In T139810 we have come to the conclusion that the best way to revamp the CheckUser extension is to come up with a list of desired features, then decide how to implement them (rewrite the code, patch parts of it, etc.) This RFC allows us to reach consensus about, dare we say, the CheckUser 2.0 (the future of the CheckUser extension).

Request for comment (RFC)
CheckUser requirements
Component CheckUser
Creation date
Author(s) Huji
Document status in discussion
See Phabricator.

Background edit

Designed c. 2005, the extension is one of the critical tools that helps us to deal with problematic cases of abuse such as sock puppetry, vandalism, and spam (see history here). As time went by, the needs of the projects increased, and, as we can see in the CheckUser work board, the bugs accumulated without being resolved, primarily because its code, albeit old, also seems hard for developers to read and work with developers (refer to T132892: CheckUser UI revamp and its related tasks, as well as the work board linked above).

Problem edit

The lack of an active maintainer for the extension lowers development productivity in this area (i.e., bug resolution, testing and extension development ex Phabricator). One developer describes the CheckUser extension as follows: "the backend design is dubious, and the frontend is pretty archaic."

Proposal edit

To resolve these issues, we think we need to think about overhauling the CheckUser extension.

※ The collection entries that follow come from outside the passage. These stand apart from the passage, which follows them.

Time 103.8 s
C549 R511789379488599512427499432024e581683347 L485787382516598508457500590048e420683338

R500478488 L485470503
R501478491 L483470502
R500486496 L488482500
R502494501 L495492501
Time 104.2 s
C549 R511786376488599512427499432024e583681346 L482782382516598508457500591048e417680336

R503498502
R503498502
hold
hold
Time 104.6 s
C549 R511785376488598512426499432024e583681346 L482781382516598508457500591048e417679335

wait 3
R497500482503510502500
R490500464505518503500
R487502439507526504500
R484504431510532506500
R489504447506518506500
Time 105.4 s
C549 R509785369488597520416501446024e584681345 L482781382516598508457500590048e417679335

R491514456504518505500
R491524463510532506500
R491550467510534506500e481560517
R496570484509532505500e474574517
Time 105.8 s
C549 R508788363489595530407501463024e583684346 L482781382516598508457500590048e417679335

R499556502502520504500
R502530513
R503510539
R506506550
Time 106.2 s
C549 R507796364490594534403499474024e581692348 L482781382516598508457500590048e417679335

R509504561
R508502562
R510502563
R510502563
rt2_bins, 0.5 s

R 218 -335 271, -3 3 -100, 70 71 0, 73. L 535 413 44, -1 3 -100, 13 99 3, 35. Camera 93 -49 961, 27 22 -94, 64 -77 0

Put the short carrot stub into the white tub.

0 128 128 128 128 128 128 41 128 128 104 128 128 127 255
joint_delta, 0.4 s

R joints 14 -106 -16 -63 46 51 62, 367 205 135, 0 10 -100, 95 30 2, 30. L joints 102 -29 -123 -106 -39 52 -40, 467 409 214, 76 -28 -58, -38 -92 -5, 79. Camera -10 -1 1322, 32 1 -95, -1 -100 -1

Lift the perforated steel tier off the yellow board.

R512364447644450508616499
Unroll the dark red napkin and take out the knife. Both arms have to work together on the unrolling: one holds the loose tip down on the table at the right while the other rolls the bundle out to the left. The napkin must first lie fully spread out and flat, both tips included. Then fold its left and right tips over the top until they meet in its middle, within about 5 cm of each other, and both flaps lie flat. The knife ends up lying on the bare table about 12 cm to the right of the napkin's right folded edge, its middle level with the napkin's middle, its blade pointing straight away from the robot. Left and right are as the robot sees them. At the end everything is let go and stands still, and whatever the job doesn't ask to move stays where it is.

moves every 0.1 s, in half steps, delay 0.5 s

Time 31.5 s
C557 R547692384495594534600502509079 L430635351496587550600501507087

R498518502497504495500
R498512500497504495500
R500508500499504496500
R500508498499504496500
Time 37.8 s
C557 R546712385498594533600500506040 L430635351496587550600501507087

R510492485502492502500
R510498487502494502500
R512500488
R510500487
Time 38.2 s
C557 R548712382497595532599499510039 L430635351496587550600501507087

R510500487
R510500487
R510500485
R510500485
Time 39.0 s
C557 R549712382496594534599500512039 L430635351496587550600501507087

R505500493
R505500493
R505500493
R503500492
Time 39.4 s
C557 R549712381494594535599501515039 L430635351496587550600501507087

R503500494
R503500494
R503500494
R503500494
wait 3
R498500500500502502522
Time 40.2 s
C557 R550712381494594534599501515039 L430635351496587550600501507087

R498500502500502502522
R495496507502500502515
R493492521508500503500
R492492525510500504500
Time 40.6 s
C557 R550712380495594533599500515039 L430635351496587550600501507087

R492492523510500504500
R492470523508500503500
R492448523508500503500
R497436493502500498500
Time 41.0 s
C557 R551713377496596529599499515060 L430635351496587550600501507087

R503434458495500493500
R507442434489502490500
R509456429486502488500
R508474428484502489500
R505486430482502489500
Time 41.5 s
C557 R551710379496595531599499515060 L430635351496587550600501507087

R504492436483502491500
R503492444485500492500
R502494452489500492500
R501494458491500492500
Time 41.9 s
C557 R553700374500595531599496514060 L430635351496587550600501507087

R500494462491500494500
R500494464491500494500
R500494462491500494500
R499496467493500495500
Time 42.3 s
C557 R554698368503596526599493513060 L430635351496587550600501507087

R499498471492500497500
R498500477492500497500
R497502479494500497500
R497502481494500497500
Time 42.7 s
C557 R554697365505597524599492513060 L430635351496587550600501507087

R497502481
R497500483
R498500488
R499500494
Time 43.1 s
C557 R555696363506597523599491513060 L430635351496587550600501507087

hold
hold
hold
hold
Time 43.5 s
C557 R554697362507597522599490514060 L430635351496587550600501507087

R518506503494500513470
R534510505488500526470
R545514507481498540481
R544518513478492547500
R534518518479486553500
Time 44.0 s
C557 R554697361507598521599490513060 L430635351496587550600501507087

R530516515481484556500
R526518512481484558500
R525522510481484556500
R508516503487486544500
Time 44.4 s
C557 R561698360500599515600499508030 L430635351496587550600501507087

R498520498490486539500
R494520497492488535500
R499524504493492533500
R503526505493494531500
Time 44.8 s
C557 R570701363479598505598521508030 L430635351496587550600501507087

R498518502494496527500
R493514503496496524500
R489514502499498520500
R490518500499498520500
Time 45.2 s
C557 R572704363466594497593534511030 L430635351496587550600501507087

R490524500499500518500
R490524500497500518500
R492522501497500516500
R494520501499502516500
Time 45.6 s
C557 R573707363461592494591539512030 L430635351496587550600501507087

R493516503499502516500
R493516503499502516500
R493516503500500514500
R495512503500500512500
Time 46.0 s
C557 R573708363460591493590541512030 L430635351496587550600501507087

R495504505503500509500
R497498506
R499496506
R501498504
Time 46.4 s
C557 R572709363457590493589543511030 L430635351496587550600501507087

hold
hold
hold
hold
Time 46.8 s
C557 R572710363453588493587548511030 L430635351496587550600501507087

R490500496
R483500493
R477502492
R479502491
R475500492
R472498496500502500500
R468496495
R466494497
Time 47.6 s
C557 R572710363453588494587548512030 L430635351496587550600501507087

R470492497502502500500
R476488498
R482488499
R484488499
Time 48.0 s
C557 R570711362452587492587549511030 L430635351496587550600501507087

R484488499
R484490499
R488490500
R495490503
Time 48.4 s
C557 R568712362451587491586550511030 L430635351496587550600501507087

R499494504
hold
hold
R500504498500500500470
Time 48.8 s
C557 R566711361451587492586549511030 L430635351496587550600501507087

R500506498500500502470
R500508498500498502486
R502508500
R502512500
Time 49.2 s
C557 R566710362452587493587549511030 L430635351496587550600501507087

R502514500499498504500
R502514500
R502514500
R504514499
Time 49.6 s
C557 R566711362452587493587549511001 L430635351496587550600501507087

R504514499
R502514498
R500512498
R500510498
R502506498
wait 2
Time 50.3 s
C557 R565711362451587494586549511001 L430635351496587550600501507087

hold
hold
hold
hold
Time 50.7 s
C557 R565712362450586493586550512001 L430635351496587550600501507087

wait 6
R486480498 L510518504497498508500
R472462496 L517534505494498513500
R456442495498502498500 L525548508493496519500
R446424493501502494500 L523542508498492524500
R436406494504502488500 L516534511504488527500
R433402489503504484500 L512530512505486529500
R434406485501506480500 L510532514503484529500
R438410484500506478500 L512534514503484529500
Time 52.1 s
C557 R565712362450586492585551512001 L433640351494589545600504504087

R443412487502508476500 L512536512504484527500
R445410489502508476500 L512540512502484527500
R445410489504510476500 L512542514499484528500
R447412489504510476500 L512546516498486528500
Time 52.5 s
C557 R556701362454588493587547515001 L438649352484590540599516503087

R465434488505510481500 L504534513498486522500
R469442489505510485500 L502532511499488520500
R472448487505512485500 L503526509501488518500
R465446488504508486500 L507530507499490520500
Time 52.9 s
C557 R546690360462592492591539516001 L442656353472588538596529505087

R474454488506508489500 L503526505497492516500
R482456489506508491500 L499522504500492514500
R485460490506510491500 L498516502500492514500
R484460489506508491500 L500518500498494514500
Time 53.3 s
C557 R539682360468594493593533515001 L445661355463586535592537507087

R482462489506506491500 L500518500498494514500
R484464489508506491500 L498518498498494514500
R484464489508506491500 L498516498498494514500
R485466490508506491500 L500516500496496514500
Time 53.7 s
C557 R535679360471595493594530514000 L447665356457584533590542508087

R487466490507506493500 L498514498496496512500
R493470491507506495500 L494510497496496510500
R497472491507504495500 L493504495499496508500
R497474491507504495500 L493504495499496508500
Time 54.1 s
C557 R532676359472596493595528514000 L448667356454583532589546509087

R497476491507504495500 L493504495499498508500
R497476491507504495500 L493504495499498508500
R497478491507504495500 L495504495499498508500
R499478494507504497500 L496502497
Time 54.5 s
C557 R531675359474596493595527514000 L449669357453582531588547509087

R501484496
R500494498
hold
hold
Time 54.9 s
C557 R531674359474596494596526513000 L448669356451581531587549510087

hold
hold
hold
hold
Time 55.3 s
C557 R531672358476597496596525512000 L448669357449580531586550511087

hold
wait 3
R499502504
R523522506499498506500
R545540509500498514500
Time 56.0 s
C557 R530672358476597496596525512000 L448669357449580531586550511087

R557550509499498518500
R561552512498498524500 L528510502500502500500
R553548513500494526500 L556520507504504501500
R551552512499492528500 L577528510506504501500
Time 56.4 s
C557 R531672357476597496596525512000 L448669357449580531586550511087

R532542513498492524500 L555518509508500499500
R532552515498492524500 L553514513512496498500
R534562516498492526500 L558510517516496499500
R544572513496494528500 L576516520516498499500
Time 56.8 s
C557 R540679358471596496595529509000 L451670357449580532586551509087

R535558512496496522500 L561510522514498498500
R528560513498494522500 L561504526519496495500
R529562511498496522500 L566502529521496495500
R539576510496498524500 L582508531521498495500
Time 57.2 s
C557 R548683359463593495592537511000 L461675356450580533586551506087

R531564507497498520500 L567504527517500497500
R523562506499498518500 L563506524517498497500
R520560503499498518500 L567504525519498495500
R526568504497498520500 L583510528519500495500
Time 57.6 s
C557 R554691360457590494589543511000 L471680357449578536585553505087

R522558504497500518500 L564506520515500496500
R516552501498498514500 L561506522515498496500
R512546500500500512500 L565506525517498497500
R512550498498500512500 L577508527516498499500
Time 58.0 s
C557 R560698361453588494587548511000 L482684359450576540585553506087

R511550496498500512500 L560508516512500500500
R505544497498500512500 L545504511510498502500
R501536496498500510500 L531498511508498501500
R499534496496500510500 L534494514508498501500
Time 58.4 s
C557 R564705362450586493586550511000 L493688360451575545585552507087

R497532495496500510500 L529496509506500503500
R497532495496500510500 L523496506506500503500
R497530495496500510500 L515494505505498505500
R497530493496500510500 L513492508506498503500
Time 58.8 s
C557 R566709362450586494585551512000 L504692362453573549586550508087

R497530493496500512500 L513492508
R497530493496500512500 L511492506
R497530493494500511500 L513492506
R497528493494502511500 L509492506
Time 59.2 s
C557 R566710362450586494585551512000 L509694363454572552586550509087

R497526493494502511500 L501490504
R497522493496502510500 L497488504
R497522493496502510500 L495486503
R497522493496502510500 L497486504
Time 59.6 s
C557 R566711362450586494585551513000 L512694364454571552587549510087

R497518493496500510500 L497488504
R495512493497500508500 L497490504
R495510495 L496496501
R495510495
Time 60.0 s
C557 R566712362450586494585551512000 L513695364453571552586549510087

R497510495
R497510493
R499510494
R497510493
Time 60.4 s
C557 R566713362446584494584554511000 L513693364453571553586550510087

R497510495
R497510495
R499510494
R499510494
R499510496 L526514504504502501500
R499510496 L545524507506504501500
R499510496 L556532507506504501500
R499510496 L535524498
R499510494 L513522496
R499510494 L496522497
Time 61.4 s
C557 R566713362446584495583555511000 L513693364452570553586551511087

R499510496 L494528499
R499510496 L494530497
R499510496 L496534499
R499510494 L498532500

That overhaul should also be an opportunity to make the extension work with all the new features and the new code MediaWiki has at its current state. We can also take this opportunity to gather opinions from CheckUsers on which new functions the new CheckUser extension should have, etc.

Features needed:

  • Sorting the results by IP (to make it easier to find common IP "ranges") as well as by time (currently, only the latter is supported).
  • Getting a list of distinct user agents (UAs) used by a user.
    • In fact, the "get IPs" function should be replaced by a "get summary" page which shows to you distinct IPs (sortable by time or by IP), distinct UAs (sortable by time or UA), and distinct IP-UA combinations (sorted by time or by IP).
  • Providing additional information about UAs. Something like http://useragentstring.com/ or similar websites, would be the minimum. In the ideal world, the CheckUser tool should analyze the UA and show detailed information like:
    • What browser, OS, etc. does the UA represent
    • What year and month was that particular browser version released, and what year and month was a next version released (I find the date at which a user upgrades their browser a good clue for matching accounts or rejecting their similarity)
    • Does it look like a valid or a forged UA?
  • Providing additional information about IPs. For example, IP's ISP, its country, and the ISP's range. Of course this information changes over time, and is not publicly and freely available. However, the CheckUser code should be modified such that you could "extend" it by providing a CSV file containing IP-to-country and/or IP-to-ISP mappings. That way, we don't need to publish such a mapping as part of the code, but major users of the CheckUser tool such as WMF can pay for proprietary mappings and use them for their wiki.
  • For the IP->users view, have possibility to bulk block users and/or delete all their page creations.
  • Some kind of "open all in new tabs" at different places.